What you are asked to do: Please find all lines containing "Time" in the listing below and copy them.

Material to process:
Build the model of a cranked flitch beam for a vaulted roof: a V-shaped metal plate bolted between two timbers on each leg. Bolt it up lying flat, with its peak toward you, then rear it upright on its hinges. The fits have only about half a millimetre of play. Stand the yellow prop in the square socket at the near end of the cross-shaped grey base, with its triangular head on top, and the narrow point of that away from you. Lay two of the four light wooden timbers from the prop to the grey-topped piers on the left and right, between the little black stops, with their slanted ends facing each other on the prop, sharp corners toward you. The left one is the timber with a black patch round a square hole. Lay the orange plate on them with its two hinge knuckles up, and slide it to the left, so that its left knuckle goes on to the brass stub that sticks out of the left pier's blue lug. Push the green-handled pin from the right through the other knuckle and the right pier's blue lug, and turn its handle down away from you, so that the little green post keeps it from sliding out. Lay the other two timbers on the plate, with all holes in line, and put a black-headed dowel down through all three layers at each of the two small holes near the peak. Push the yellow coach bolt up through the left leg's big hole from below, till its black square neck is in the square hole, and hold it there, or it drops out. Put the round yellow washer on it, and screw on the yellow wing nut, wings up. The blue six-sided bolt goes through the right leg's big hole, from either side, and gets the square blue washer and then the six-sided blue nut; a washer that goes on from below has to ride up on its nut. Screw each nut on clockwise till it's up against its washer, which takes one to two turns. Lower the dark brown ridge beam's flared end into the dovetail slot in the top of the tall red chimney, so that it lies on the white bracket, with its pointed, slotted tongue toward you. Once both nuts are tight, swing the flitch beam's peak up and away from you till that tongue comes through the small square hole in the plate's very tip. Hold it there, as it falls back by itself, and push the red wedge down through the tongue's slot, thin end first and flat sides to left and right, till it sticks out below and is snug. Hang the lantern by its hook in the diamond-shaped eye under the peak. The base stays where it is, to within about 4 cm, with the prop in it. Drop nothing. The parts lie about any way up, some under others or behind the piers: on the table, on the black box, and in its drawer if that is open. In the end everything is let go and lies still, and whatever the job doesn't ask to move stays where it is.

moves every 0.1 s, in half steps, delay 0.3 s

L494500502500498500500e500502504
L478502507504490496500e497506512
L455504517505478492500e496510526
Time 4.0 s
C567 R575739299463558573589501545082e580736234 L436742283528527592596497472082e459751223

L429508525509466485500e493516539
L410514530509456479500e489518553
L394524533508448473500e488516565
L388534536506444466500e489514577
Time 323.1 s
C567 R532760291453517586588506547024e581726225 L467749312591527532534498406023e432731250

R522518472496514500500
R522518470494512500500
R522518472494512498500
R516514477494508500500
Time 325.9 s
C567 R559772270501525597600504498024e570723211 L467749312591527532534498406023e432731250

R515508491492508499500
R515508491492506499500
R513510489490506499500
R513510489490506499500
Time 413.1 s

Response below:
Time 4.0 s
Time 323.1 s
Time 325.9 s
Time 413.1 s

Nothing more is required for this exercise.